Wieczór z „Facetem mojej żony” i nie tylko

Na przedstawienie jechałam bez szczególnych oczekiwań. To przez ten tytuł „Facet mojej żony” – zbyt oczywisty dla wyobraźni, która niemal automatycznie podpowiadała tragikomiczne scenariusze. Czy to aby na pewno dla mnie, najbardziej lubiącej w teatrze zaskoczenie i niedopowiedzenie? – to pytanie kołatało w mojej głowie, kiedy już prawie dojechałam na miejsce i jeszcze tylko próbowałam znaleźć miejsce parkingowe w niedzielny wieczór w pobliżu warszawskiej Starówki.

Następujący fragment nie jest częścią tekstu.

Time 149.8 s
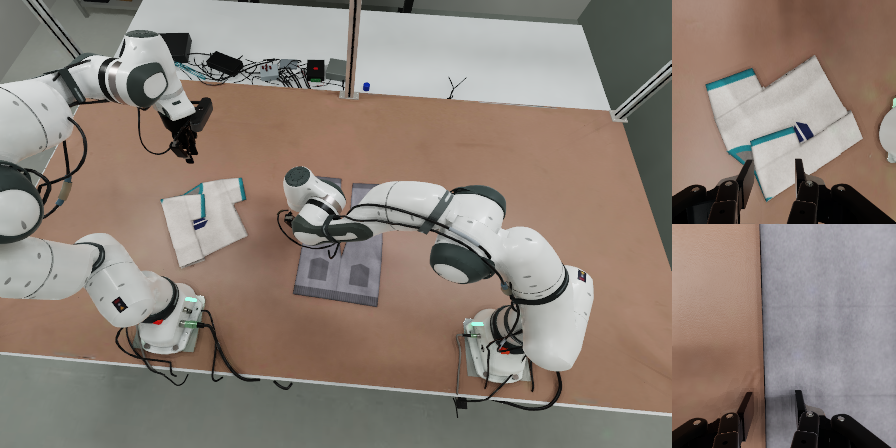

Zastanawiałam się kto przyjdzie, ile wolnych miejsc straszyć będzie przybyłą widownię. Okazało się, że pierwszym zaskoczeniem była właśnie pełna widownia, kameralnej wprawdzie Sali SCEK na ul. Jezuickiej, ale jednak – wszystkie miejsca były zajęte. Dominowały kobiety, ale przybyli również mężczyźni, może tylko towarzyszyli swoim kobietom, ale jednak byli obecni. Spektakl również mnie zaskoczył, bo chociaż tytuł zdradzał wiele, przedstawienie tematu pozostawiało sporo możliwości jego rozwinięcia – w zależności od własnych doświadczeń i wrażliwości postrzegania świata.
Po przedstawieniu poszłyśmy z Joanną i naszą wspólną dobrą znajomą do pobliskiej kawiarenki na babskie pogaduszki i wymianę wrażeń po spektaklu. Okazało się, że podczas wieczoru co chwila przychodziły mi do głowy refleksje pospektaklowe i to nie tylko w tematach damsko-męskich. Miałam wrażenie, że wpadam w jakąś pseudo-obsesję „Faceta mojej żony”, i do końca wieczoru nie mogłam uwolnić się od tych skojarzeń. Ale muszę przyznać, że lubię ten stan, kiedy jakieś zdarzenie pozostaje w mojej głowie zmuszając do głębszych refleksji o życiu, miłości, szczęściu i marzeniach. To zawsze prowadzi do pozytywnych zmian.